Dalla scorsa estate il centro di accoglienza è finito più volte sulle pagine dei giornali locali. L’arrivo di centinaia e centinaia di profughi in una frazione che conta appena 200 residenti e il loro assembramento in una struttura così particolare ha sollevato molte polemiche e preoccupazioni per l’insorgere di possibili conflitti sociali, tanto che c’è stato chi – come il sindacato Ugl della Polizia di Stato – ne ha chiesto la chiusura definendola “una polveriera”. Lo scorso gennaio anche un gruppetto di giovani africani, precedentemente alloggiati in un residence a Eraclea (Ve), aveva occupato un pezzo di strada che collega l’ex caserma con la piazza del paese per segnalare le cattive condizioni in cui, a loro dire, erano costretti a vivere: sovraffollamento delle camerate, assenza di pulizia, servizi igienici privi di acqua calda, scarsità di cibo. L’ultima ispezione della Asl 14 veneziana però, effettuata pochi giorni fa, successivamente all’arrivo nel campo di due nuovi tendoni, ha stabilito che i profughi versano in buone condizioni di salute e sono sistemati in spazi adeguati al loro numero.

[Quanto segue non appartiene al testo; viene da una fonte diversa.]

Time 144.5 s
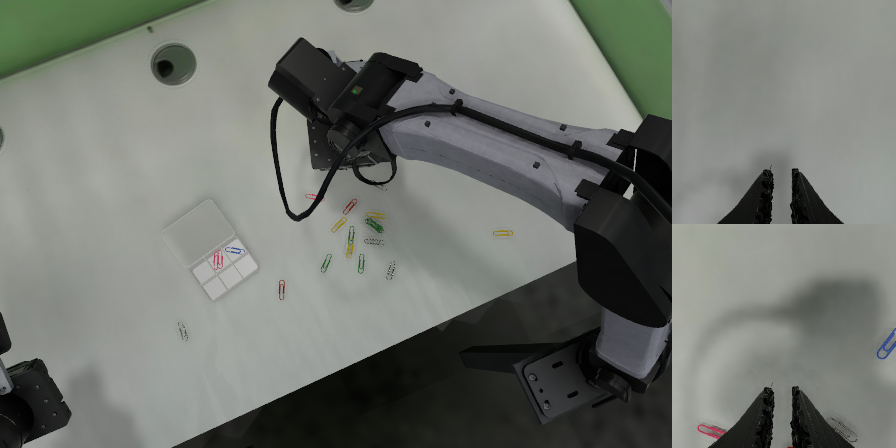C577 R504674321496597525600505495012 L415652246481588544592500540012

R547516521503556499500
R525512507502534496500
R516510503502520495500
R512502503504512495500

Come il nostro giornale ha avuto modo di verificare, negli spazi esterni dell’ex caserma sono stati ricavati due campi da calcio, uno per il cricket e un orto; ci sono poi due tende adibite a moschee, un grande capannone utilizzato come mensa nel quale, lontano dai pasti, si tengono anche i laboratori di pelletteria, i corsi di italiano e quelli di prima scolarizzazione (non sono pochi, infatti, i profughi che non sanno né leggere e né scrivere). I servizi igenici riscaldati, le docce, la lavanderia e l’ambulatorio medico si trovano a pochissima distanza dalle infrastrutture militari dove sono stati allestiti i dormitori: casermoni in cemento che i giovani ospiti hanno soprannominato Sabha, Tripoli e Gatron, in ricordo delle città libiche attraversate durante le loro incredibili fughe dall’inferno.